Esa intensidad de los sabores en el primer tercio lamentablemente se tradujo en una sensación de que el cigarro carecía de equilibrio, pero esto afortunadamente se resuelve en el segundo tercio. Los sabores de tierra siguen siendo dominantes, pero son acompañados por nueces en ese liderato y entre los secundarios se encuentran los de crema, especias, sal y pimienta en el centro de la lengua. Esa cualidad masticable de los sabores sigue presente, gracias al humo y al hecho que es un cigarro muy bien construido. Aparecen sabores de mantequilla de maní cuando supero la mitad del cigarro, que es más o menos cuando decidí tratar de quitarle la anilla y cuando la impresionante decidió que no se iba a sostener más sobre el cigarro. En el ecuador también aparece un sabor cítrico a cáscara de limón amarillo y una sensación tostada. El retrogusto es de pimienta aromática, tierra, cuero y crema, mientras que la intensidad de los sabores ahora es media-alta y la fortaleza sigue siendo media-alta.

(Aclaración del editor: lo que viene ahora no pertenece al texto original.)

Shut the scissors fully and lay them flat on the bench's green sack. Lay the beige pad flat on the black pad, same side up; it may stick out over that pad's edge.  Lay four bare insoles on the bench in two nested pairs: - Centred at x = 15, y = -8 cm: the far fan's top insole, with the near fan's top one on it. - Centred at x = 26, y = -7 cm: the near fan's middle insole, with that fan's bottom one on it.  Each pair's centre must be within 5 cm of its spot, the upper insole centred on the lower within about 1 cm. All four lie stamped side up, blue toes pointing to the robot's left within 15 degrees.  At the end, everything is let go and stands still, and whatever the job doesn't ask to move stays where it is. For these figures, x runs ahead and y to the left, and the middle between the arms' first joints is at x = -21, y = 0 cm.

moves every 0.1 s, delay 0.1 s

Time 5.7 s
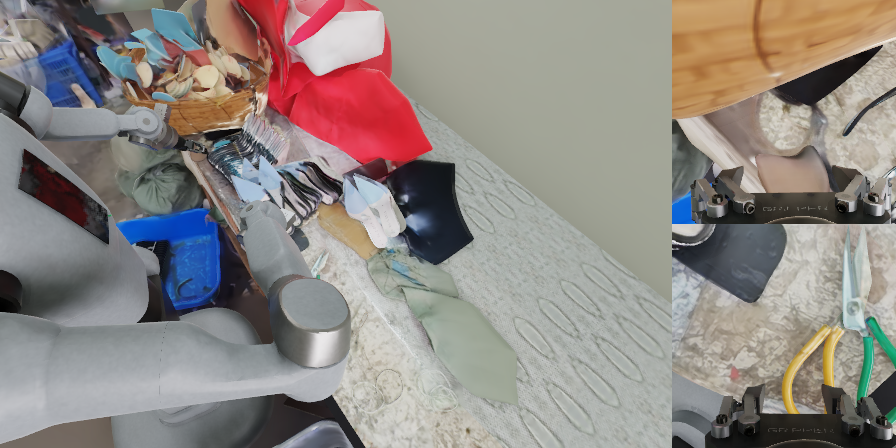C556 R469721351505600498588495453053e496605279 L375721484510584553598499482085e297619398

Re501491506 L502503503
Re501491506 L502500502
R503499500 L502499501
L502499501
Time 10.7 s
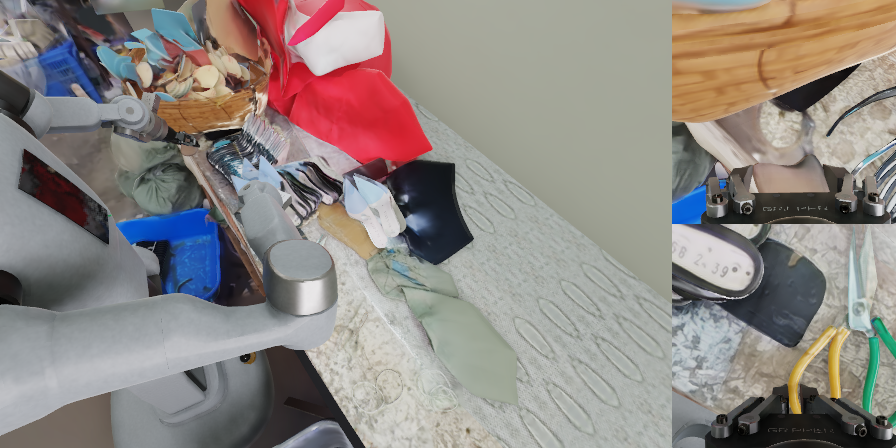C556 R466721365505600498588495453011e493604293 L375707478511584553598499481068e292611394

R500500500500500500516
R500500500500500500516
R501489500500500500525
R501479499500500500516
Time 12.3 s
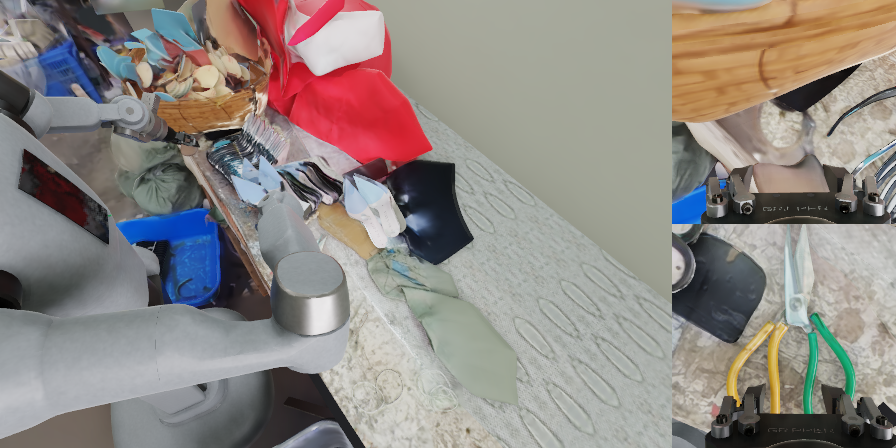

Me sorprende que al momento que cayó la gran columna de ceniza, el Dos77 Corojo comenzó a producir una nueva columna de ceniza, lo que me hace pensar que si la anilla hubiese sido menos problemática, quizá la habría podido mantener. En realidad la anilla salió fácil, pero había un tema de movimiento y posición que no favorecía un mantenimiento fácil. Los sabores de tierra se colocan en un punto más secundario del sabor de nueces en el último tercio, mientras que hay una sensación de galletas de soda saladas en el paladar, o lo que se conocía como Saltinas. La pimienta parece haber desaparecido del retrogusto, sustituida por algo que me recuerda el pan tostado y eso ayuda también a suavizar la sensación más agresiva de otros sabores que existían hasta este tercio. En efecto, el último tercio es de intensidad media-alta en sabor, pero de fortaleza media, aunada a los sabores más cremosos como nueces y pan. La construcción se mantiene perfecta y en realidad marco una hora y 50 minutos de fumada, que en un robusto es más que respetable, incluso si es un robusto extra.

El origen del nombre de este cigarro viene de cuando la primera edición de la marca, que en ese momento se llamaba Primera Edición, estaba siendo transportada de Tamboril a Santo Domingo, la caja número 277 se perdió en el camino. En tributo a la caja que se perdió, el cigarro en el que Primera Edición se convertiría, se llamó Dos77. Uno de los aspectos que estoy seguro que permitió que el Dos77 original tuviera bastante éxito y que la marca fuese más reconocida fue su precio, situado en menos de $8 por unidad. Este nuevo Dos77 Corojo viene con un precio de $12 por unidad, lo cual es más de 50% por encima y creo que será ese su mayor enemigo. El otro aspecto es la fumada, que es contraria a lo que la mayoría de las fumadas deben ser; este cigarro comienza agresivo y fuerte, pero termina suave y sutil. El grueso de los cigarros que he fumado en mi vida son al revés, incluso los amados habanos que muchas marcas buscan imitar son así. Es un buen estilo y es el que a muchos nos gusta. El problema con el estilo de este Dos77 es que los sabores saturan la lengua, el paladar y la nariz en el primer tercio, y cuando se va suavizando, siento que me estoy perdiendo de otros sabores. No diría que es un problema de construcción y la columna de ceniza que logré pareciera confirmarlo, pero quizá es un tema de liga. No es algo que me moleste ni me impida fumarlo, ni mucho menos voy a descalificar el cigarro por ello, pero ciertamente no es uno que colocaría en mi Top 10 de por vida como sucedió con el original.

Ficha Técnica:
Fabricante: Top Secret Nest
Marca: Chogüí
Modelo: Dos 77 Corojo
Dimensiones: 5½ x 50
Tamaño: Rogusto (Robusto)
Origen: República Dominicana
Capa: República Dominicana (Corojo)
Capote: República Dominicana
Tripa: República Dominicana (Piloto Mejorado)
Precio: $12,00
Puntuación: 88

Ron: Burla Negra

El Ron Burla Negra tiene su origen en el Caribe, aunque la botella no especifica el país. Es añejado en Galicia, España, en barricas de roble blanco francés (limusín) que antes envejecieron vino albariño, durante lo que la botella especifica como 24 mareas vivas, o lo que podríamos interpretar como 24 ciclos lunares, en los que cada uno se aproxima a un mes. Es decir que el ron tiene alrededor de dos años de envejecimiento. Hasta ahí suena como una propuesta atractiva y aunque en Galicia no hace mucho calor, puede ser muy interesante lo que aporte una zona costera con tanto viento.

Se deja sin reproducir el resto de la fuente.